Damn straight. You only have to watch Survivor to appreciate this fact. Apparently Boston Rob is the only Cro-Magnon equivalent on the island.
It’s worth noting too that further back you get into archaic Homo Sapiens, our precursors - depending when exactly you picked the baby from you could have very different results, due to punctuated equilibrium in the development of the brain. Research indicates that these early ancestors did use language, so there’s no reason they wouldn’t be able to pick up English. If you’re talking about when fire was first implemented, these are the guys you need to look to; in China a site has been occupied for hundreds of thousands of years starting from ~770,000 B.P., and shows evidence of fire control. There’s also the possibility that it has been used at a site in Israel ~790,000 B.P.
Anatomically modern humans emerged about 200,000 years ago, and are, for all intents and purposes - us, Homo Sapiens Sapiens. As with the evolution of all species, there’s no real line you can draw at a certain date we the ‘first man’ is born. Dawkins in ‘The Ancester’s Tale’ has a good section on this.

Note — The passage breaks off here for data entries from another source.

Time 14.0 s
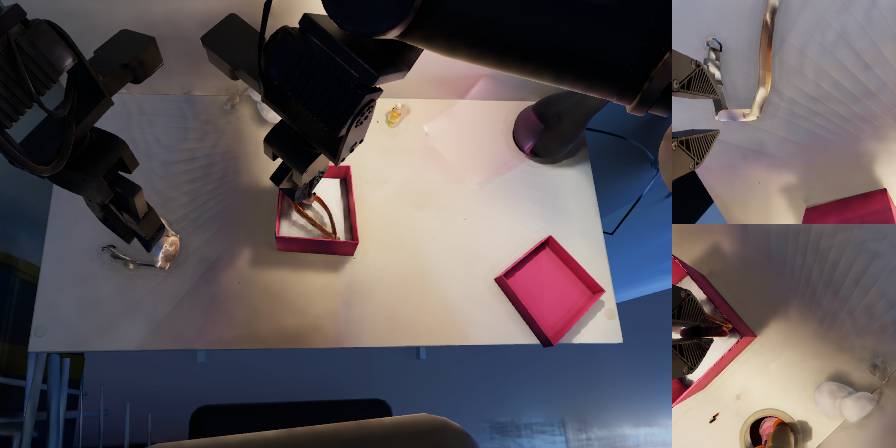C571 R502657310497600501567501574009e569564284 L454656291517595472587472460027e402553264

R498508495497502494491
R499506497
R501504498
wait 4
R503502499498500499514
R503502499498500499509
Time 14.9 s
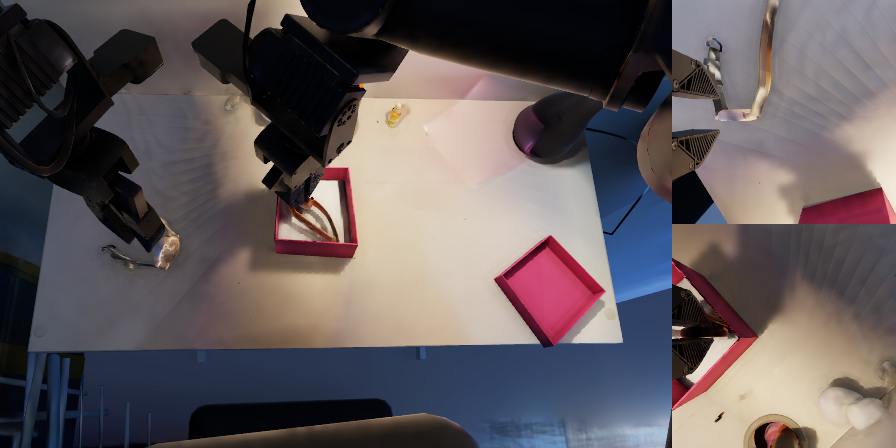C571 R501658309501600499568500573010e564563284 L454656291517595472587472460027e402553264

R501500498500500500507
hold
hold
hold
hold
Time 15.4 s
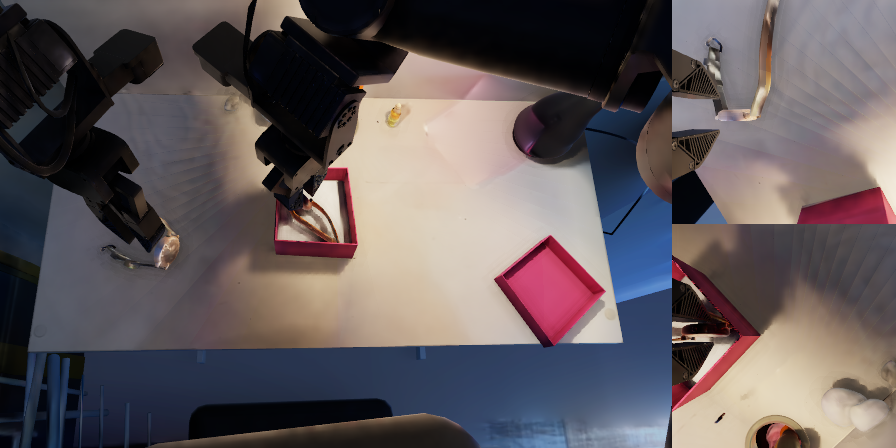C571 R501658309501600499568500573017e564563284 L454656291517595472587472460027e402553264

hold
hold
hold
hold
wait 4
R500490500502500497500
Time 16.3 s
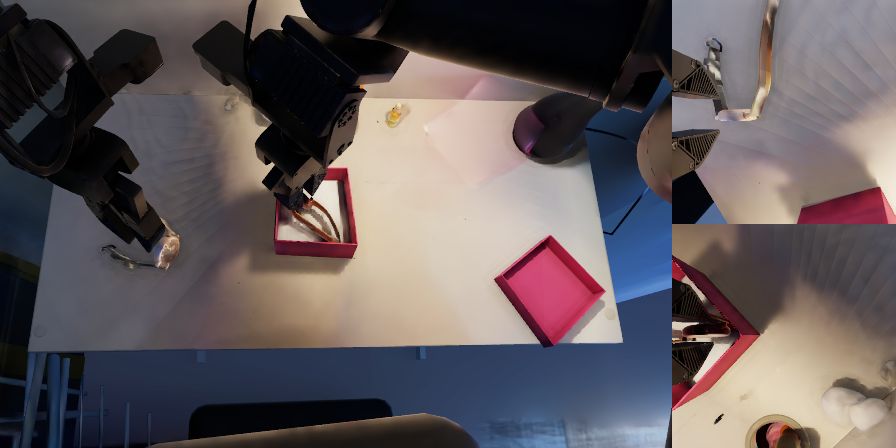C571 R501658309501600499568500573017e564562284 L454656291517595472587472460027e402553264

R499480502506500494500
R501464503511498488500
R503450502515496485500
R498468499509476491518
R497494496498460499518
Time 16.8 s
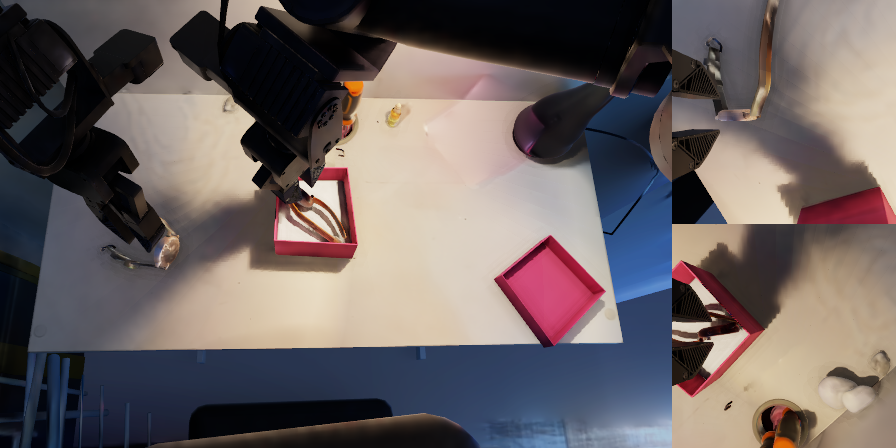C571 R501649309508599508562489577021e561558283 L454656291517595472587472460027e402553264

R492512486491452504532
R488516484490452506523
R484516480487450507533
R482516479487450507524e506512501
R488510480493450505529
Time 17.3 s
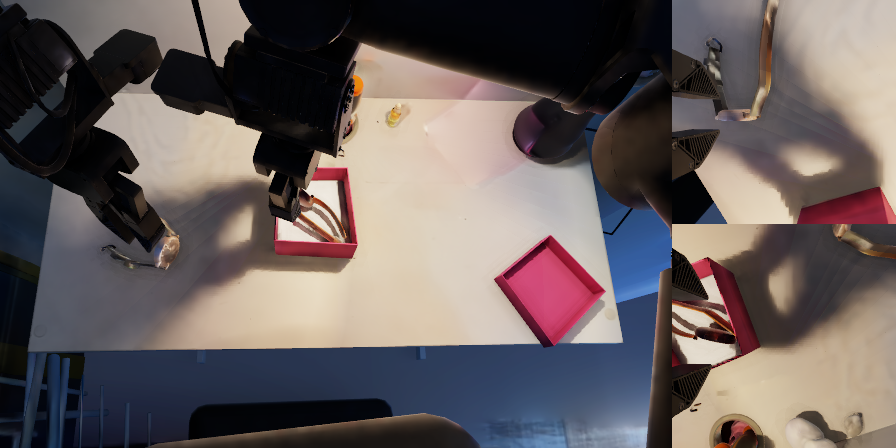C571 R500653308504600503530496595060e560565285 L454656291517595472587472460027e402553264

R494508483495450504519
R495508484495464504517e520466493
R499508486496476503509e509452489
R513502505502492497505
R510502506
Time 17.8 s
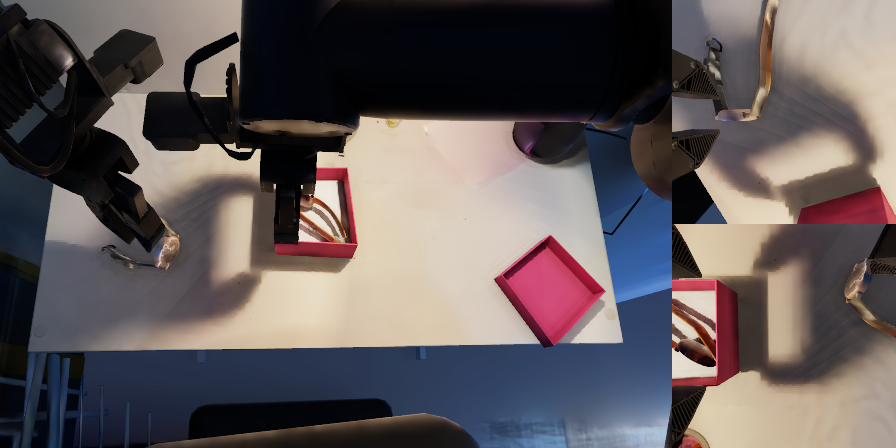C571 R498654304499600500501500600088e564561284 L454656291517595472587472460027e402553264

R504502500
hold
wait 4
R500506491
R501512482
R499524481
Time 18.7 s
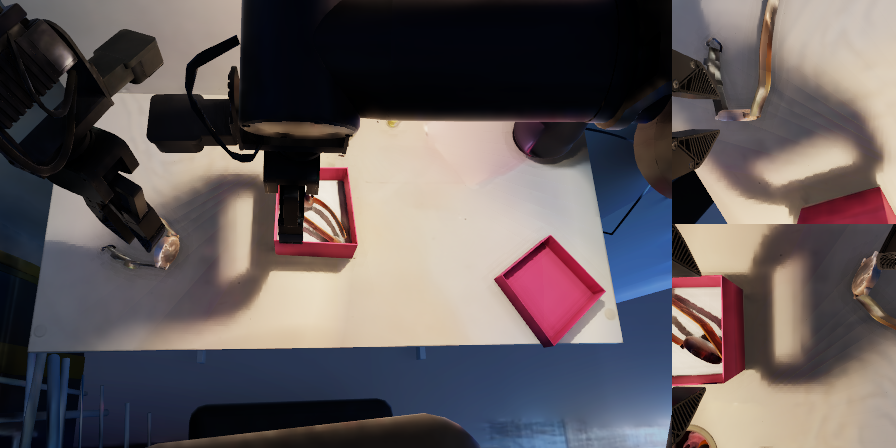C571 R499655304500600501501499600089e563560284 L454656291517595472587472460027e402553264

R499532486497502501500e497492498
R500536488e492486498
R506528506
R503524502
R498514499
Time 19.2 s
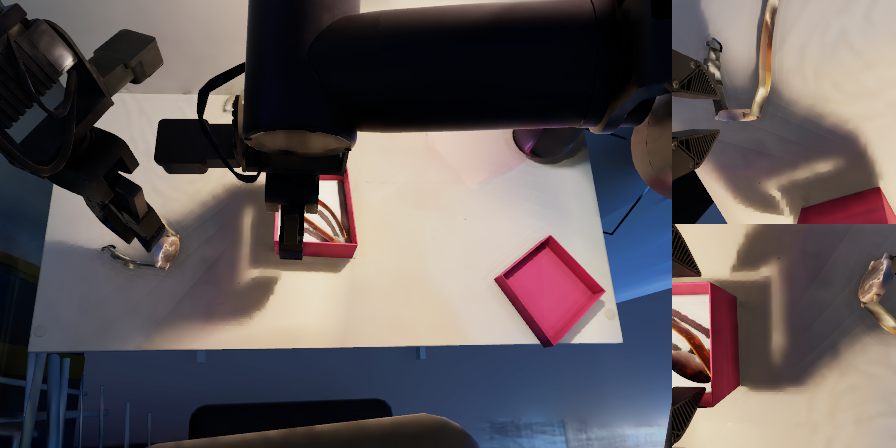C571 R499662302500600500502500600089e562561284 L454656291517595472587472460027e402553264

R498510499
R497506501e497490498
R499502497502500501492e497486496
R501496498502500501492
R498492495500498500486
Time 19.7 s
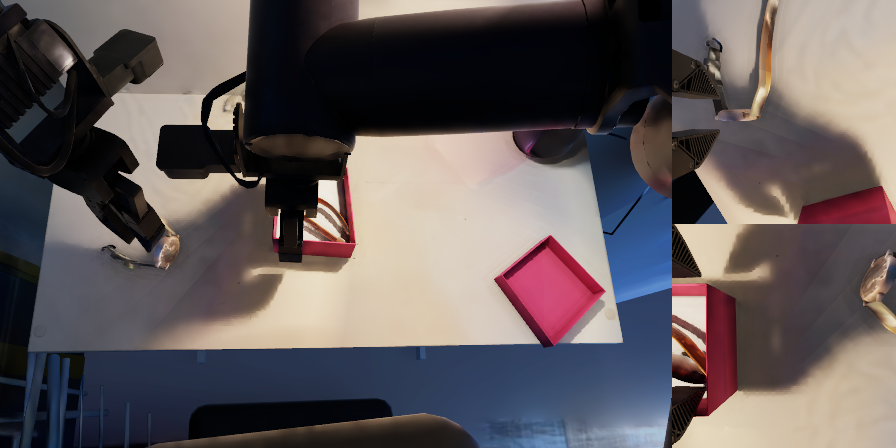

Other than echoing the genetic differences mentioned in post #8, I’d add that nutrition could be a major factor. If we’re taking a baby that survived a stone-age pregnancy, there’s a higher chance that the mother lived in circumstances that didn’t provide her with what we’d consider proper nutrition. People nowadays make a big deal about beefing up on folic acid and other supplements… but this baby would be taken from a period where mothers worried about getting enough food of any kind.
Since you’re talking just one kid, it’s a crap shoot - maybe he got everything to be perfectly healthy and normal and maybe his tribe barely survived the last winter and he’s got significant deficiencies. But if you took a large sampling of kids, my money says they’ll perform less well than modern kids based on nutritional and developmental issues alone.
Those guys keep trying to friend me on Facebook too!
I took one anthropology class in college, and I know the basics (that humans didn’t use pterodactyls as hedge clippers, for example), but that last bit (the great length of time between the arrival of anatomically modern humans, and the sudden explosion of innovation and art) is new to me.
That’s pretty interesting. I suppose if we were to invent a time machine, and conduct the experiment the OP describes, it would go a long way in answering why it took us so long to develop art.
Ditto. (I was just thinking along the same lines.)
Animals don’t wonder why, (and how) it rains. They just enjoy it when it happens. Humans did wonder about that stuff, and eventually much more.
I don’t know when the big break into the more abstract realm of thinking occurred, but it is key, I think, to our history.
It’s more likely the other way around. Hunter-gatherers tend to have a pretty healthy diet, the diet that our digestive systems evolved for. They eat plenty of plant food from dozens or hundreds of sources. Compare that to diet coke and microwave burritos. Plus one big advantage is that hunter-gatherers were largely free of infectious disease, due to very low population densities.
It’s only in the last 100 years or so that modern humans have re-approached the levels of health, brain size, and height that pre-agricultural humans had.